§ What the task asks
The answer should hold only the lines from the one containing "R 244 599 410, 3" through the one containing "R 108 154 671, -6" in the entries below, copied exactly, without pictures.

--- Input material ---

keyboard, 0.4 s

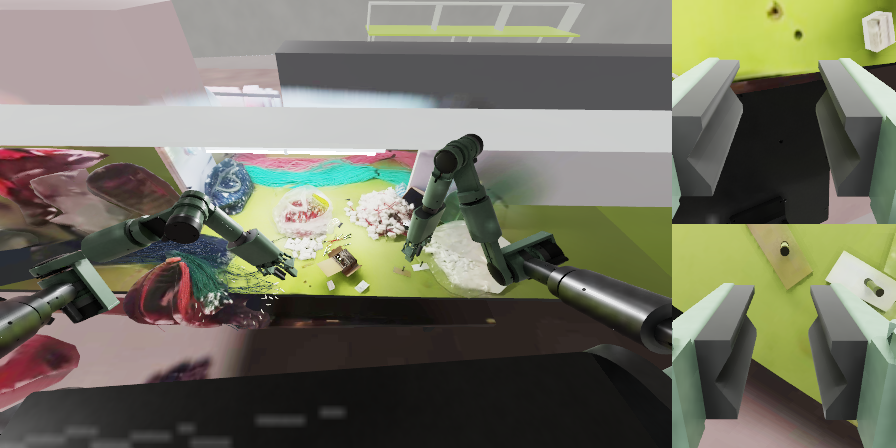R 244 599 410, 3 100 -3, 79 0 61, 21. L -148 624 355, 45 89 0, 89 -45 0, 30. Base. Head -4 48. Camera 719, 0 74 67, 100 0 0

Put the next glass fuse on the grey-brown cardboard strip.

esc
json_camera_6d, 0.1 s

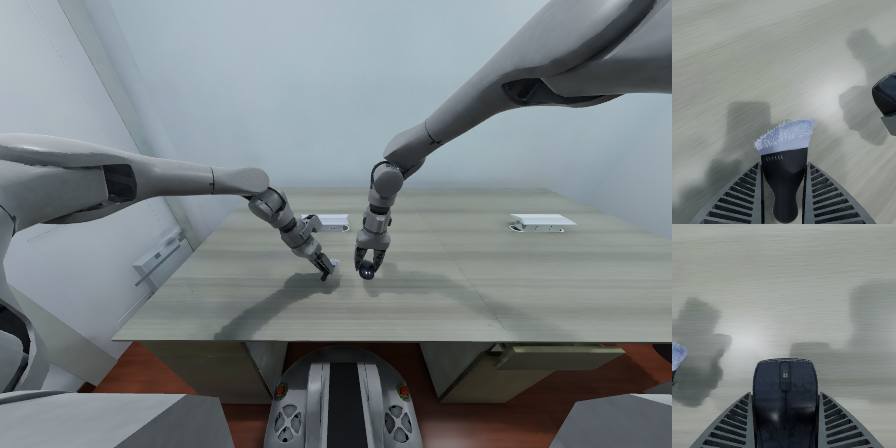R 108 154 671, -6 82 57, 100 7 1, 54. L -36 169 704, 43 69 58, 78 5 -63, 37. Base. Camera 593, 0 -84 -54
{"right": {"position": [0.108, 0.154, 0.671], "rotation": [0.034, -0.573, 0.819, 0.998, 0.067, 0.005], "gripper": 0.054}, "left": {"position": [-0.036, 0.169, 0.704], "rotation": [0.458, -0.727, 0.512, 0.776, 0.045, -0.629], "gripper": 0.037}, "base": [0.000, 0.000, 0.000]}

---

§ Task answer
R 244 599 410, 3 100 -3, 79 0 61, 21. L -148 624 355, 45 89 0, 89 -45 0, 30. Base. Head -4 48. Camera 719, 0 74 67, 100 0 0

Put the next glass fuse on the grey-brown cardboard strip.

esc
json_camera_6d, 0.1 s

R 108 154 671, -6 82 57, 100 7 1, 54. L -36 169 704, 43 69 58, 78 5 -63, 37. Base. Camera 593, 0 -84 -54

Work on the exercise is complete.